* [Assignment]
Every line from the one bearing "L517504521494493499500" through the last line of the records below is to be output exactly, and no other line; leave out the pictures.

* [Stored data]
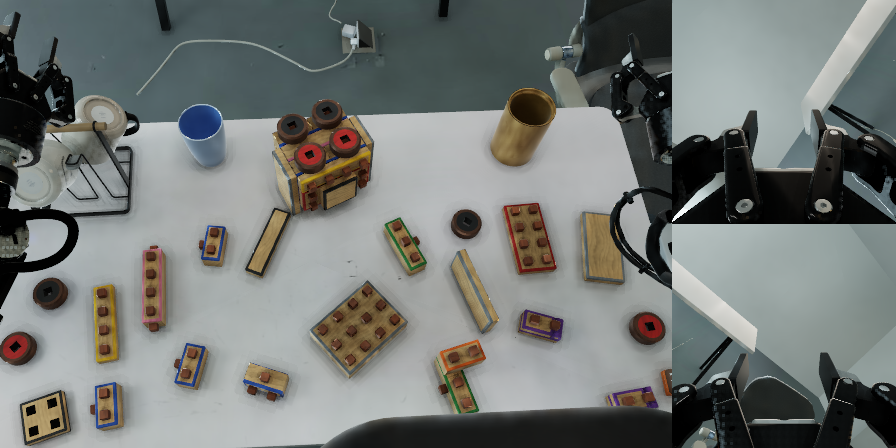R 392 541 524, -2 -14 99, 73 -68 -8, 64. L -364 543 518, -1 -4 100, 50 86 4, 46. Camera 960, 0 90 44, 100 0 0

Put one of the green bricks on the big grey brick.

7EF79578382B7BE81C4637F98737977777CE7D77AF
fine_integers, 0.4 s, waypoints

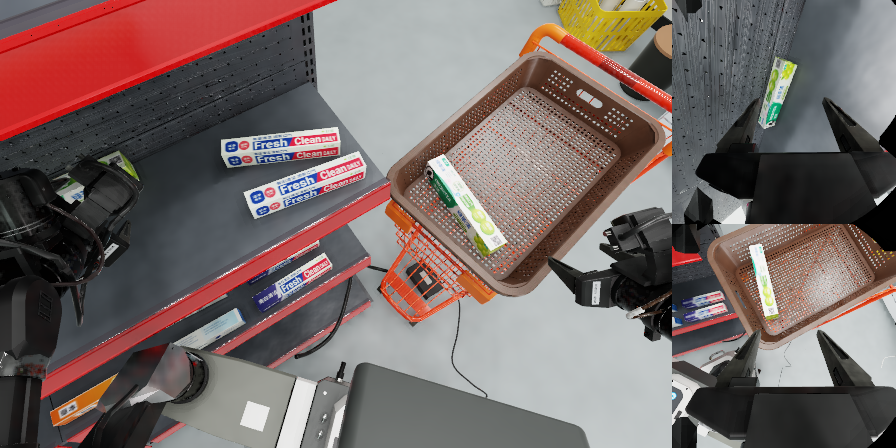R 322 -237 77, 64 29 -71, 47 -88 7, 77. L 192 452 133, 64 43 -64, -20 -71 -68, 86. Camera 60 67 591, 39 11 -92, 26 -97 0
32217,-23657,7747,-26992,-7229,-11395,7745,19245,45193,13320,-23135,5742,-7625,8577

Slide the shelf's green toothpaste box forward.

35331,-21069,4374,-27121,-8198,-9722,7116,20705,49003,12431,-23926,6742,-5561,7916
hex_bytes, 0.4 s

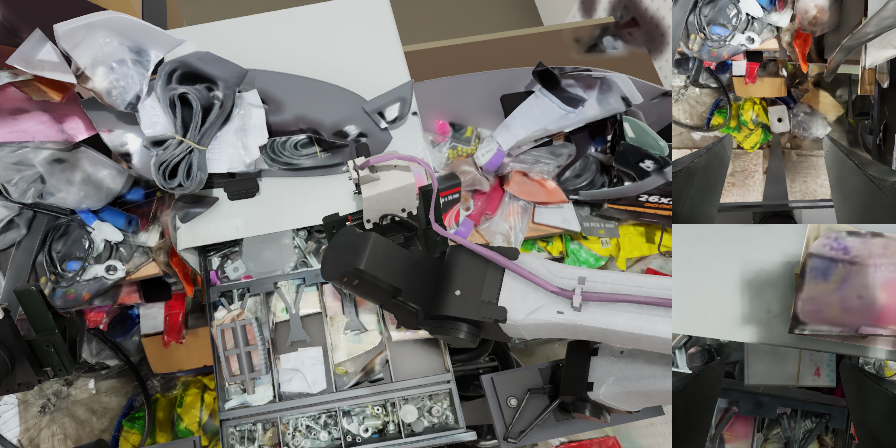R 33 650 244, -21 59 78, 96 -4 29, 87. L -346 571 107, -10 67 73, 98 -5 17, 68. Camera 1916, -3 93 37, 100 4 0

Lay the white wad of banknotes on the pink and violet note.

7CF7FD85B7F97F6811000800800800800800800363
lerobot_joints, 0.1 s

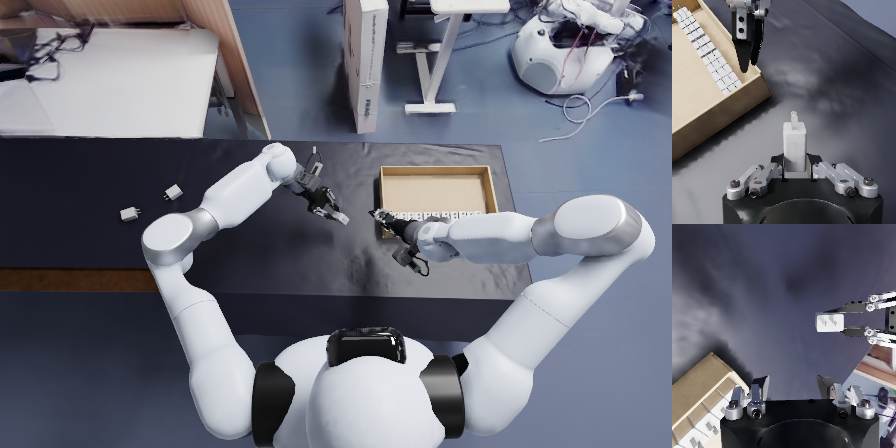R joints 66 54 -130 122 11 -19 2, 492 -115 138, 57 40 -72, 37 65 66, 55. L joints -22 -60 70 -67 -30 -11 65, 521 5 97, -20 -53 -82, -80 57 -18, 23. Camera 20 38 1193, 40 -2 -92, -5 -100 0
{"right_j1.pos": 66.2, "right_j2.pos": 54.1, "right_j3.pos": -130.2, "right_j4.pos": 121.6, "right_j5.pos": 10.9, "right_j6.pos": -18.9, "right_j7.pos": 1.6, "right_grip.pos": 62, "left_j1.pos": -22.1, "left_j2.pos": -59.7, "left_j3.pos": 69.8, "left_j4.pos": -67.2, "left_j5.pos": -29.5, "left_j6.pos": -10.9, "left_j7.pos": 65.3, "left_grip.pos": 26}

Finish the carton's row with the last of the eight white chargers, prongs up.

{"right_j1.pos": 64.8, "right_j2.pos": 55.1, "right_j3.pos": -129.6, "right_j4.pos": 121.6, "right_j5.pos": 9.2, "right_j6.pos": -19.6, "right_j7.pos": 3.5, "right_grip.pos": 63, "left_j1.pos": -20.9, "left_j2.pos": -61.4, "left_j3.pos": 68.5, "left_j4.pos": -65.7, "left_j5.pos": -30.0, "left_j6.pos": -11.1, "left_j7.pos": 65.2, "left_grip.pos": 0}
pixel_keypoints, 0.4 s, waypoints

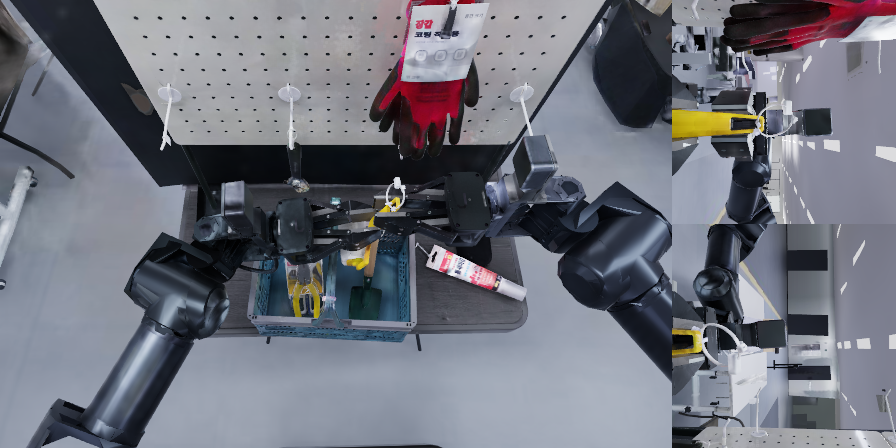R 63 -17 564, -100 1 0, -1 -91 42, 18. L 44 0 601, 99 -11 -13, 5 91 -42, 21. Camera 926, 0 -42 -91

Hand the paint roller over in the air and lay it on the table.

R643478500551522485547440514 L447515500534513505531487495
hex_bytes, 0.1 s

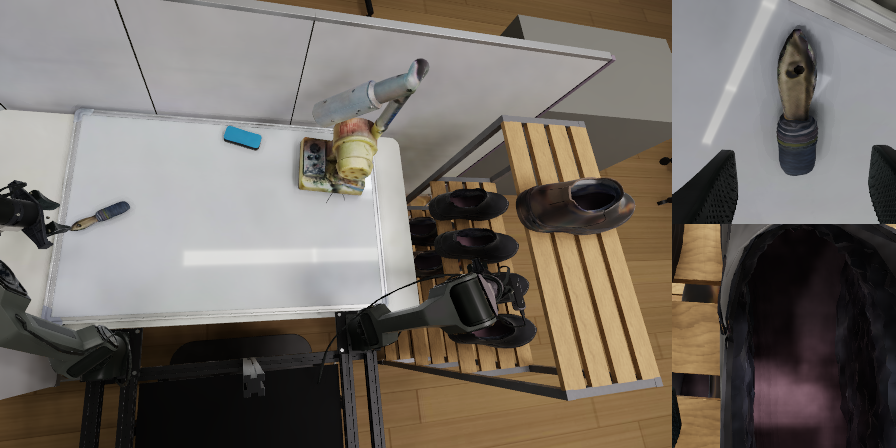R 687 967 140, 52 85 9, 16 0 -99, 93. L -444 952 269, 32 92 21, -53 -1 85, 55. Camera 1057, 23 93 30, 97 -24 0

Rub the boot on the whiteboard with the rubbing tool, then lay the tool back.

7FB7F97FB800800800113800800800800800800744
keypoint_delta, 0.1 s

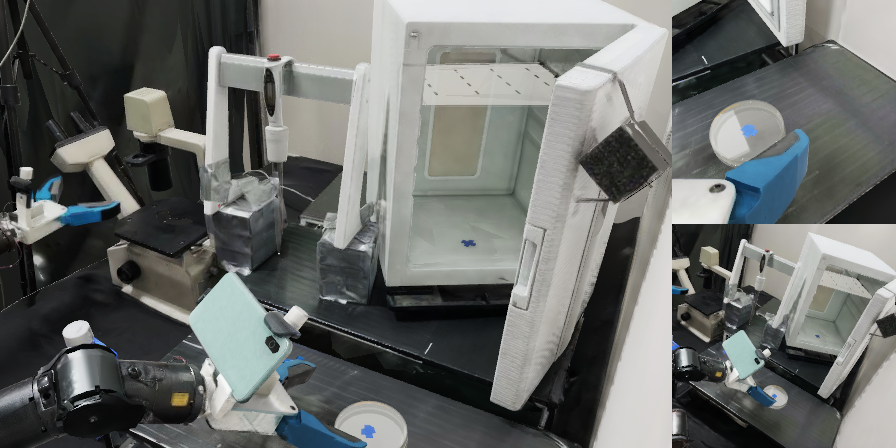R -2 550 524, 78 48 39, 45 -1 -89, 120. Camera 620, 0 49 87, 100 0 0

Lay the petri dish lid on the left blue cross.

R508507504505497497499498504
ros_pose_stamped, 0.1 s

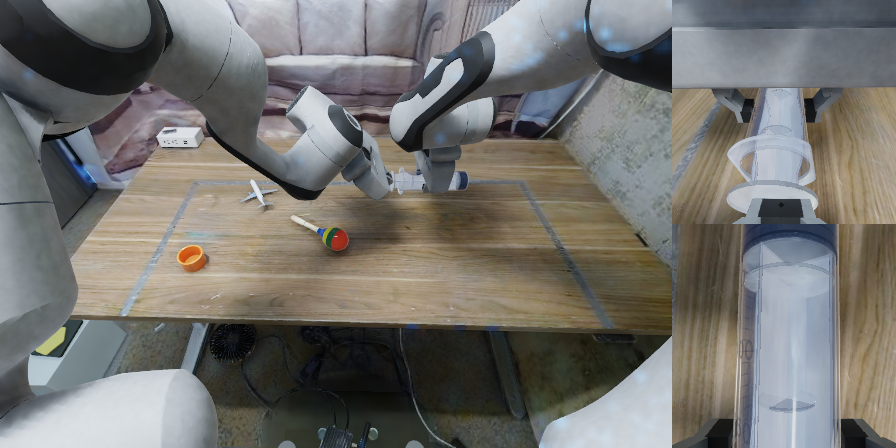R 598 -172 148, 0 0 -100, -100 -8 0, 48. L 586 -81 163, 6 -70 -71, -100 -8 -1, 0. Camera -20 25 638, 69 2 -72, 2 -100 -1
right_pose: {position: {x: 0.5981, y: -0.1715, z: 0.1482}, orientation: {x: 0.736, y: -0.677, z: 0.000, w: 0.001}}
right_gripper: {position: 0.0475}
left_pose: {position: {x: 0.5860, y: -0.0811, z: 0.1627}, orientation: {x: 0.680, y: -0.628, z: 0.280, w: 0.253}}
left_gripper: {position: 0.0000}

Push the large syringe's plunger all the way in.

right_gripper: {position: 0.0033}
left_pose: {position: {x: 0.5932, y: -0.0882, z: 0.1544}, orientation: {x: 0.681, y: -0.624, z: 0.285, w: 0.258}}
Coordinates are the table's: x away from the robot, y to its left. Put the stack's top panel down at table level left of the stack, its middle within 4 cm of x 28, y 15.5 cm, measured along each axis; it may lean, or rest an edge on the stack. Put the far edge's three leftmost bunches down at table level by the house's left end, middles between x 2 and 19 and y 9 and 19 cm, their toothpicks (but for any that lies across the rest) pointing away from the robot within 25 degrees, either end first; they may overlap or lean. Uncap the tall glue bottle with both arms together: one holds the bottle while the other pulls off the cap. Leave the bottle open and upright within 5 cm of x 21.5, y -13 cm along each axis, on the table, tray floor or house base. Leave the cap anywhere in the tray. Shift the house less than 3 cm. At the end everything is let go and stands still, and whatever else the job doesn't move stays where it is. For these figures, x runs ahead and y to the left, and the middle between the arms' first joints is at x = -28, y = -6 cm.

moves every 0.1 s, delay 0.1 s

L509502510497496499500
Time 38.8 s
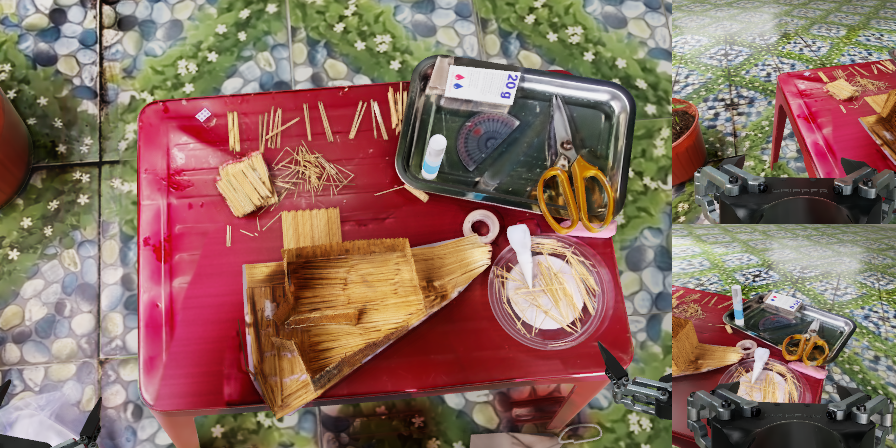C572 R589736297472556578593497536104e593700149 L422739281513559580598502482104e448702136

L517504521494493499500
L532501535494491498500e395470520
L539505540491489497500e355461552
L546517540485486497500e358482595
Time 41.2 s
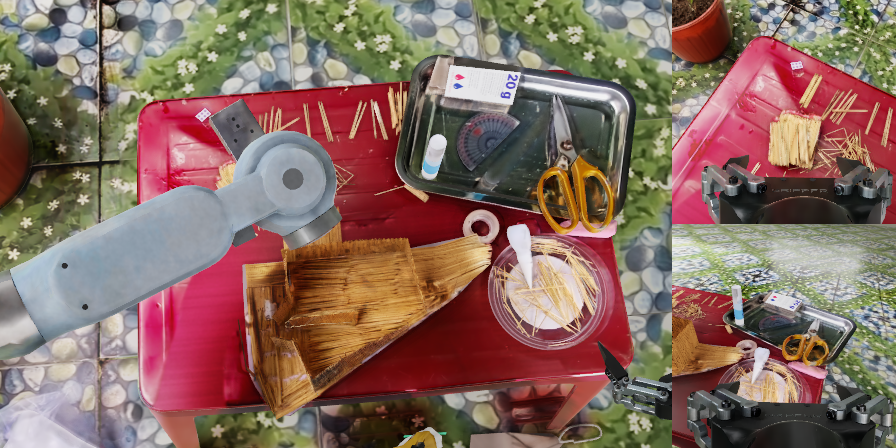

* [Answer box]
L517504521494493499500
L532501535494491498500e395470520
L539505540491489497500e355461552
L546517540485486497500e358482595
Time 41.2 s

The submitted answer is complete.